Фрагменты книги… Возможно, уже есть полное издание на русском языке…
Обсудить это подробнее я готов с живым человеком, но не с «цифрами на экране», такова специфика этого вопроса. По совокупности появляющихся в свободном доступе документальных свидетельств из различных архивов, тема эта стала представлять для меня интерес. В остальном, что я, что вы уже справедливо заметили про доверие к источникам и информации в целом. А вот за это, огромное вам спасибо. Не знал о таком.
«Устройство любого общества, совершенство его социальной жизни, духовное и материальное процветание и, наконец, его исторические судьбы зависят прежде всего от природы, свойств и поведения членов этого общества. Из дурного материала хорошего здания не построишь».
«Люди, люди — это самое главное. От них зависит, превратят ли они подаренный им судьбой дворец в «свинарник» или простую хижину — в чистое и благоустроенное жилище. Поэтому необходимо концентрировать внимание на людях».
«Природа, свойства и поведение как индивида, так и целого общества представляют следствие двух основных причин — наследственности и среды, в которой он родился, вырос и живет. Если у человека или целого народа нет положительно, наследственно полученных даров — никакая среда не может сделать их талантливыми или выдающимися по своим свойствам… От «наследственного фонда» зависит рост, сложение, сила, здоровье и целый ряд других антропосоматических свойств народа, от него же зависят и его «духовные» качества: воля, темперамент, навыки, склонность и умственная одаренность».
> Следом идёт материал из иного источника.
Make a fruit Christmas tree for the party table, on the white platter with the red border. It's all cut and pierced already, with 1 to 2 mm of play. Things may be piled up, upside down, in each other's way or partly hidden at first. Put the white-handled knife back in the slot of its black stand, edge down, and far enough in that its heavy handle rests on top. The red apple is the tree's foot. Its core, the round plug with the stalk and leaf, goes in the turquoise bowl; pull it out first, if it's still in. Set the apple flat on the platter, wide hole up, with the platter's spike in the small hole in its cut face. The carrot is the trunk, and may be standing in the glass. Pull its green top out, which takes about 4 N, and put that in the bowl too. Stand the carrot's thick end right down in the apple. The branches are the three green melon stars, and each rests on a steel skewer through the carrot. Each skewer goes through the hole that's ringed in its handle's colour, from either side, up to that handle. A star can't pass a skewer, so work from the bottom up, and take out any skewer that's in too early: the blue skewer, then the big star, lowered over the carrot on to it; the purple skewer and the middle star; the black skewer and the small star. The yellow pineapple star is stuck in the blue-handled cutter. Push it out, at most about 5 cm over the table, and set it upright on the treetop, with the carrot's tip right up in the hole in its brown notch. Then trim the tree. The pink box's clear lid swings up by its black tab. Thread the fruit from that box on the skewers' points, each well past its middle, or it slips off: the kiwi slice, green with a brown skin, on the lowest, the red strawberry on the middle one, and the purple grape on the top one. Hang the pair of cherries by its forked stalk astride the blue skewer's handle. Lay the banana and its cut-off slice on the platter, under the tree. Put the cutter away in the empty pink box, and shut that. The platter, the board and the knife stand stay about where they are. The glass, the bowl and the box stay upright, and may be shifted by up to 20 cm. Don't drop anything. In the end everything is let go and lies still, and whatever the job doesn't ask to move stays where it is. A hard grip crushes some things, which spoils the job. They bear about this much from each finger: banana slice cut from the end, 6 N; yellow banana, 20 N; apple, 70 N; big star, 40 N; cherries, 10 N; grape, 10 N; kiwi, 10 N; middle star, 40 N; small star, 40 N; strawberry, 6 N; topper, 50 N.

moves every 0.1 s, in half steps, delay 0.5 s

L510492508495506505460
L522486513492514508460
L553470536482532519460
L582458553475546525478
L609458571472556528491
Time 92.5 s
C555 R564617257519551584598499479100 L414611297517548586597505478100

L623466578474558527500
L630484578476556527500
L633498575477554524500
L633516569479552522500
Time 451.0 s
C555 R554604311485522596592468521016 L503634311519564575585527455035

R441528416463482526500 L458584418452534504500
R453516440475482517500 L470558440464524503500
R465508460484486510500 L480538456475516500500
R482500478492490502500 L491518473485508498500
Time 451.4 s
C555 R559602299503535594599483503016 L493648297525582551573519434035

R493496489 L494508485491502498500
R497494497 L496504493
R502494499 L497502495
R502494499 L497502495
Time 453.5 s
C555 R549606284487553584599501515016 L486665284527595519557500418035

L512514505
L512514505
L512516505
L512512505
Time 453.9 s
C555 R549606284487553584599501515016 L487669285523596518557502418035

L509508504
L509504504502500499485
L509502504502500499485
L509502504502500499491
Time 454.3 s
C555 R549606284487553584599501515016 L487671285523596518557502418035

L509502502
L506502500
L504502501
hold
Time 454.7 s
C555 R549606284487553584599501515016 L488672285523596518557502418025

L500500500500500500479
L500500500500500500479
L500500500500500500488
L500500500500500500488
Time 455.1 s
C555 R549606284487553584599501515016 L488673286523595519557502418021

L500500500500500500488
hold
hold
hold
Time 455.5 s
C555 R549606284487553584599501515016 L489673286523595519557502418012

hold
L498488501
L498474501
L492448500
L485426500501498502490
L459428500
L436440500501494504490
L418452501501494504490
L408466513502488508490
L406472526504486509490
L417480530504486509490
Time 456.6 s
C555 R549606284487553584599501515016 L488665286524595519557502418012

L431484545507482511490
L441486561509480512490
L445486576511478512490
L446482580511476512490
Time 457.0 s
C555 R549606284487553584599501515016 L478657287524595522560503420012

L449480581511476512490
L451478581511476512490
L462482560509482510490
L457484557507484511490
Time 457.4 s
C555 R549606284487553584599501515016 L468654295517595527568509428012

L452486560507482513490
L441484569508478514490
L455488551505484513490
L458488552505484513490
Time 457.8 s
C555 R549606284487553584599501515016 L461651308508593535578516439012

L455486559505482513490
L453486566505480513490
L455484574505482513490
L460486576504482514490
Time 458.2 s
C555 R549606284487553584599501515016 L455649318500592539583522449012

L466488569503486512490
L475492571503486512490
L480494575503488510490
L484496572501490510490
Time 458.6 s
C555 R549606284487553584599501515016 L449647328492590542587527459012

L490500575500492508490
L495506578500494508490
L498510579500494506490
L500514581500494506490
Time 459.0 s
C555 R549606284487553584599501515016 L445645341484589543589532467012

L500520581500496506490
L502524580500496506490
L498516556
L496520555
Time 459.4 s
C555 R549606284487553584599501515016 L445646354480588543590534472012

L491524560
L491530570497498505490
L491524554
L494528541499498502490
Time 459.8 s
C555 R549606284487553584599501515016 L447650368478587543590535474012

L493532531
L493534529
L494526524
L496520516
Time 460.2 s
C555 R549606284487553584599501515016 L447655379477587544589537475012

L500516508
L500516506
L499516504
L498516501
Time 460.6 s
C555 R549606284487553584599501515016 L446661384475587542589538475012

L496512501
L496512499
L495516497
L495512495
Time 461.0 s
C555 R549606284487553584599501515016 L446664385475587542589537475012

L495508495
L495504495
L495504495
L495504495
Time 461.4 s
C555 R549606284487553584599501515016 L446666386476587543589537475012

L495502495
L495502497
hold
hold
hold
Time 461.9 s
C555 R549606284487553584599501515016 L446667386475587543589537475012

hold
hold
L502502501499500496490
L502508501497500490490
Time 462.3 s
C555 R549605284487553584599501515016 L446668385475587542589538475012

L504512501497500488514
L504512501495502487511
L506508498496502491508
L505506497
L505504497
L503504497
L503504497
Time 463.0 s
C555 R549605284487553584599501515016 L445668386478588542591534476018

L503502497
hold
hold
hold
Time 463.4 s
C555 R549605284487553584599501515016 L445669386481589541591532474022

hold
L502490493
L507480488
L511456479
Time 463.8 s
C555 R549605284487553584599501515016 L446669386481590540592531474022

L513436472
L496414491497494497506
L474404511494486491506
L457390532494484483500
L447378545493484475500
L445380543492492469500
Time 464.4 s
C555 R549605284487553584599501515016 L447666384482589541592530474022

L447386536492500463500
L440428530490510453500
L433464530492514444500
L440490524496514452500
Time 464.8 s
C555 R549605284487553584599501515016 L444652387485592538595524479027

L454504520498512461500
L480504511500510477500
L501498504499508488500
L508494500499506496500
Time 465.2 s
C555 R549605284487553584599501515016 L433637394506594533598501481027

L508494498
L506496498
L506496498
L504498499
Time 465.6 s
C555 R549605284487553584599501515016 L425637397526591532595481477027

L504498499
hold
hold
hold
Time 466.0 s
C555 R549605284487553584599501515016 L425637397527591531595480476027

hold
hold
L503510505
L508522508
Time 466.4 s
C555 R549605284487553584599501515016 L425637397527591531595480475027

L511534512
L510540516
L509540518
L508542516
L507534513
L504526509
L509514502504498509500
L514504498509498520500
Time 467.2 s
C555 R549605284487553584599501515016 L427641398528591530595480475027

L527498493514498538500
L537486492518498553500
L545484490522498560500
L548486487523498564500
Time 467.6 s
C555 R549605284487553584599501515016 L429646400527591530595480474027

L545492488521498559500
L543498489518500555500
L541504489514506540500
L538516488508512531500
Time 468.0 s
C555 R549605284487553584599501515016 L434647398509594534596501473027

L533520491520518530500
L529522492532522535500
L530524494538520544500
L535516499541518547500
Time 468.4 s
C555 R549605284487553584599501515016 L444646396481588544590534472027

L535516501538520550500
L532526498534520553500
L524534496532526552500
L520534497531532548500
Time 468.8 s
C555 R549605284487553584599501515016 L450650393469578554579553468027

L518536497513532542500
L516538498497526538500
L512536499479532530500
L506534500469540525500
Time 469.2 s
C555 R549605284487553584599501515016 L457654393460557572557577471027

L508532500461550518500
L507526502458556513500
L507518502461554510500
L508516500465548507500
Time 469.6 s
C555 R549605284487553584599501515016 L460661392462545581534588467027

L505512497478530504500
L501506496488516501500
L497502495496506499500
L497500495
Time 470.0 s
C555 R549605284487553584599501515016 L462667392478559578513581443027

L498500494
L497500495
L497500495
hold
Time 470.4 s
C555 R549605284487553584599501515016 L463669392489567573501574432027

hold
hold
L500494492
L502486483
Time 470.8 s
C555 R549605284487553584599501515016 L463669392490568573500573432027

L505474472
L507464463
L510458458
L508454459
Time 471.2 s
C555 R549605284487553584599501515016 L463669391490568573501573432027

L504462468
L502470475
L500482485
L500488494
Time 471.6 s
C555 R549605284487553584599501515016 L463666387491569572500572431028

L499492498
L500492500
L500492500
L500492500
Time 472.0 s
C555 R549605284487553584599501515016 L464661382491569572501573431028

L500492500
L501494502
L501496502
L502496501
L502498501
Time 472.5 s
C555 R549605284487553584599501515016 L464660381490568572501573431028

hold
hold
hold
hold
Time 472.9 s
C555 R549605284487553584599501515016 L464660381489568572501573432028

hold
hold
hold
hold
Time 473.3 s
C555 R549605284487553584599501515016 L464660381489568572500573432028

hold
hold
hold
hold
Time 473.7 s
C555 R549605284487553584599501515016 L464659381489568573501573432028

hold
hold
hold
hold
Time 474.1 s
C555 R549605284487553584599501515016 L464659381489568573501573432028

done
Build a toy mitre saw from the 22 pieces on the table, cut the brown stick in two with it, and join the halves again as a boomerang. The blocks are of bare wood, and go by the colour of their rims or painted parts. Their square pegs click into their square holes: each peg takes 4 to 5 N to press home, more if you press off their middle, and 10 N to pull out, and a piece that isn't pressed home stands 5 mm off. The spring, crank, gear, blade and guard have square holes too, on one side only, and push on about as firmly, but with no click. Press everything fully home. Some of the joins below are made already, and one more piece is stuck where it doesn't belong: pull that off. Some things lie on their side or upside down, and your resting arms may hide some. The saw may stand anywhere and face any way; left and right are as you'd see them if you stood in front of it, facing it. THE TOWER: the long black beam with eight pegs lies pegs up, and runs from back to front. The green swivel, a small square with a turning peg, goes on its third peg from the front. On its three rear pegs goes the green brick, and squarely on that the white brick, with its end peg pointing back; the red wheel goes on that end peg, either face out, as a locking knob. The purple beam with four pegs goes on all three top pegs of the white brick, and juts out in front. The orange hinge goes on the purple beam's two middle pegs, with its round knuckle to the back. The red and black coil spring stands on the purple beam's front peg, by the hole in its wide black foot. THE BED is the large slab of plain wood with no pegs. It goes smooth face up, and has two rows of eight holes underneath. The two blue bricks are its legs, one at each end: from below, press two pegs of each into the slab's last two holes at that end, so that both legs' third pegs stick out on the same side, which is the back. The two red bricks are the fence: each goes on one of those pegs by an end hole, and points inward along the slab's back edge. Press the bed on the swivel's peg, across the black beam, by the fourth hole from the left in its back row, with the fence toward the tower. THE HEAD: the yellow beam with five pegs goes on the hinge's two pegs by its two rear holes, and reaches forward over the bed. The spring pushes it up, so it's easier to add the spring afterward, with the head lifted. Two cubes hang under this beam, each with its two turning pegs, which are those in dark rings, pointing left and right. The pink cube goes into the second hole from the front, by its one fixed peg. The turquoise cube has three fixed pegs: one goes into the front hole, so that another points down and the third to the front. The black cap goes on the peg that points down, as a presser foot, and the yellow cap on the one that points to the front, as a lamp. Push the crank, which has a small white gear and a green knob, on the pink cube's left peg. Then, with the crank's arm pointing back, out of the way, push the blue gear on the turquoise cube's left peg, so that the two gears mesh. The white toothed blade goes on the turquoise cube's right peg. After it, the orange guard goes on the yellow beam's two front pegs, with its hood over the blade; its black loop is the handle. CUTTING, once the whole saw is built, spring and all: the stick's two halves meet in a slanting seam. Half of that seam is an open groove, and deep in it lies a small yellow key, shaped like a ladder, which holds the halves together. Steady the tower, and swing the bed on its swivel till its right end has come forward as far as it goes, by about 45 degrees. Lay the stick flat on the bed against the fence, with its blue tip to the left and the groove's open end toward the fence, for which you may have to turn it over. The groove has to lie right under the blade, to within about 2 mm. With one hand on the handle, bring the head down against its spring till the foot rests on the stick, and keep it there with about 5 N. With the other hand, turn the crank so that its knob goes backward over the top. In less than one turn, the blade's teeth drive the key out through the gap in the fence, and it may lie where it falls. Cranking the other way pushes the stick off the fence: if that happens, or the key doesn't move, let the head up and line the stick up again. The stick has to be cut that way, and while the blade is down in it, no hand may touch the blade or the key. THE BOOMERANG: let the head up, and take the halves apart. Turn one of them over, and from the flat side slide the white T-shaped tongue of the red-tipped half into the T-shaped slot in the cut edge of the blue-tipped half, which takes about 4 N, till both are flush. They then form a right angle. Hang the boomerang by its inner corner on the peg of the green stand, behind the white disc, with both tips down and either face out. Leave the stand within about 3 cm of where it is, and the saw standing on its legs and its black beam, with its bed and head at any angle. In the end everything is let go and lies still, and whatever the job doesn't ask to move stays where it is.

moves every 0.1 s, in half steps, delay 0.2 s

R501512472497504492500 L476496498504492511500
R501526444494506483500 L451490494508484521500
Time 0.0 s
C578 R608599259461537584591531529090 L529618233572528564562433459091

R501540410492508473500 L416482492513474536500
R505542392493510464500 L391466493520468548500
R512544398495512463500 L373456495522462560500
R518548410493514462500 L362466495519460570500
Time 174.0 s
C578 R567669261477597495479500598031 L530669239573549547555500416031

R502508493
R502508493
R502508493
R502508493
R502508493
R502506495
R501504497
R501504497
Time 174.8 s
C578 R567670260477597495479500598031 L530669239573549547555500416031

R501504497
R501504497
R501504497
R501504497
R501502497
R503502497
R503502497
Питирим Александрович Сорокин «Современное состояние России».
«Судьба Питирима Сорокина фантастична. Вероятно, ни один из великих социологов не сидел шесть раз в тюрьме (три раза — при царе, три раза — при советской власти), не приговаривался к смертной казни, как он».
И при этом Сорокин — не профессиональный революционер, а прежде всего учёный, мыслитель — «создатель гигантской антитезы марксизму», как сказал в некрологе на смерть Сорокина русский философ В. Н. Ильин;
обществовед, заложивший основы теории конвергенции — слияния двух форм общественного устройства, капиталистического и социалистического, на наших глазах всё больше претворяемого в жизнь в первую очередь в странах Европы, в коммунистическом некогда Китае…
Питирим Сорокин занимался разработкой центрального вопроса всей пенитенциарной системы — вопроса о соотношении преступления и наказания за него. Книга «Преступление и кара, подвиг и награда», вышедшая в 1913 году, сделала Сорокина известным.
А он занимался ещё и разработкой проблем мотивации человеческих поступков, готовил — до самой своей высылки из России готовил — труд «Механика человеческого поведения» (наипрактичнейшая тема для любого думающего и живущего в обществе человека!).
Да вообще один только перечень тех тем (только лишь ТЕМ!), которыми занимался Сорокин, займёт, пожалуй, поболее страницы.»